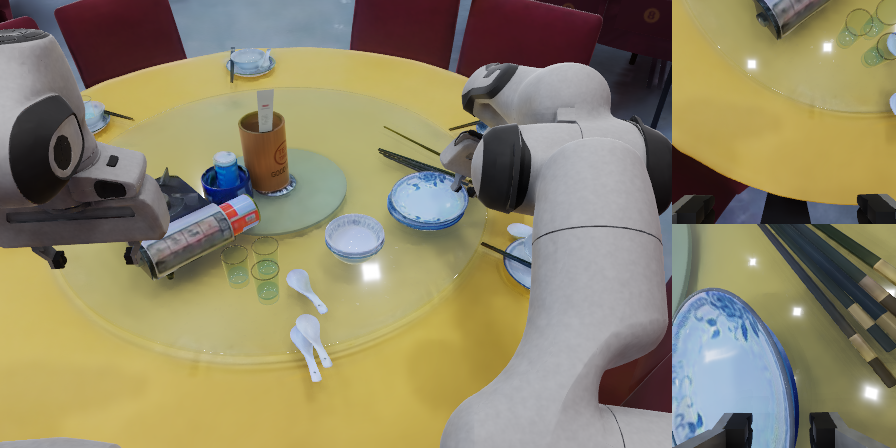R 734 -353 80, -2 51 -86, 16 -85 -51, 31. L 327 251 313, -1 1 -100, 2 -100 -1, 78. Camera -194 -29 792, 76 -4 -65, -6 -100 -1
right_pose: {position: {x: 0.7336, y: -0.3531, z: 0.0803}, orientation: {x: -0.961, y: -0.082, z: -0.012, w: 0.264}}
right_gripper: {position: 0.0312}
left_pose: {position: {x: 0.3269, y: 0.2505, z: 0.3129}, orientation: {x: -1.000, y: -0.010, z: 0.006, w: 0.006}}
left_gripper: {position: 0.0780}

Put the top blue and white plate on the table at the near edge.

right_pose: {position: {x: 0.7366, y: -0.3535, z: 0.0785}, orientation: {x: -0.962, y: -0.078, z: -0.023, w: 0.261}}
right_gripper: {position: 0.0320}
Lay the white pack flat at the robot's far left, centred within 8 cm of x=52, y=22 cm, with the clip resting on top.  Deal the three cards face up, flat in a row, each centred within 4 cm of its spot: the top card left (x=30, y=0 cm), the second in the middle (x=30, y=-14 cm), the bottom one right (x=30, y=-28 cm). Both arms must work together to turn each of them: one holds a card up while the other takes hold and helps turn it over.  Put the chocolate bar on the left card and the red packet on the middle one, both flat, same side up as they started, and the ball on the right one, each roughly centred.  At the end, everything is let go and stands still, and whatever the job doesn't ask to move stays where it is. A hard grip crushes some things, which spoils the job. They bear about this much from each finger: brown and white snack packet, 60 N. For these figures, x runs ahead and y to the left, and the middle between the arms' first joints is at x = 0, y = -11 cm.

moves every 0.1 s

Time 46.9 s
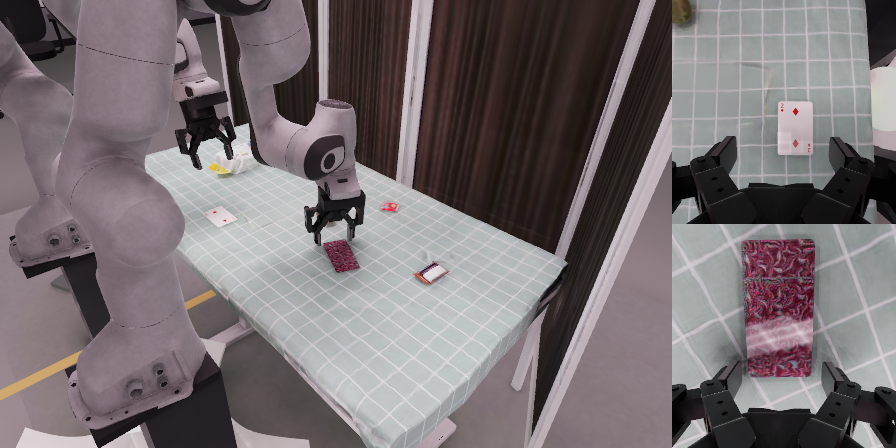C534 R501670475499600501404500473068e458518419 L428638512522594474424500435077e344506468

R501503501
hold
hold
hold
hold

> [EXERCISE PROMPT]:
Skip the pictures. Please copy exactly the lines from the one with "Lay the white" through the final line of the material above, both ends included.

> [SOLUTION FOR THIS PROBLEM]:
Lay the white pack flat at the robot's far left, centred within 8 cm of x=52, y=22 cm, with the clip resting on top.  Deal the three cards face up, flat in a row, each centred within 4 cm of its spot: the top card left (x=30, y=0 cm), the second in the middle (x=30, y=-14 cm), the bottom one right (x=30, y=-28 cm). Both arms must work together to turn each of them: one holds a card up while the other takes hold and helps turn it over.  Put the chocolate bar on the left card and the red packet on the middle one, both flat, same side up as they started, and the ball on the right one, each roughly centred.  At the end, everything is let go and stands still, and whatever the job doesn't ask to move stays where it is. A hard grip crushes some things, which spoils the job. They bear about this much from each finger: brown and white snack packet, 60 N. For these figures, x runs ahead and y to the left, and the middle between the arms' first joints is at x = 0, y = -11 cm.

moves every 0.1 s

Time 46.9 s
C534 R501670475499600501404500473068e458518419 L428638512522594474424500435077e344506468

R501503501
hold
hold
hold
hold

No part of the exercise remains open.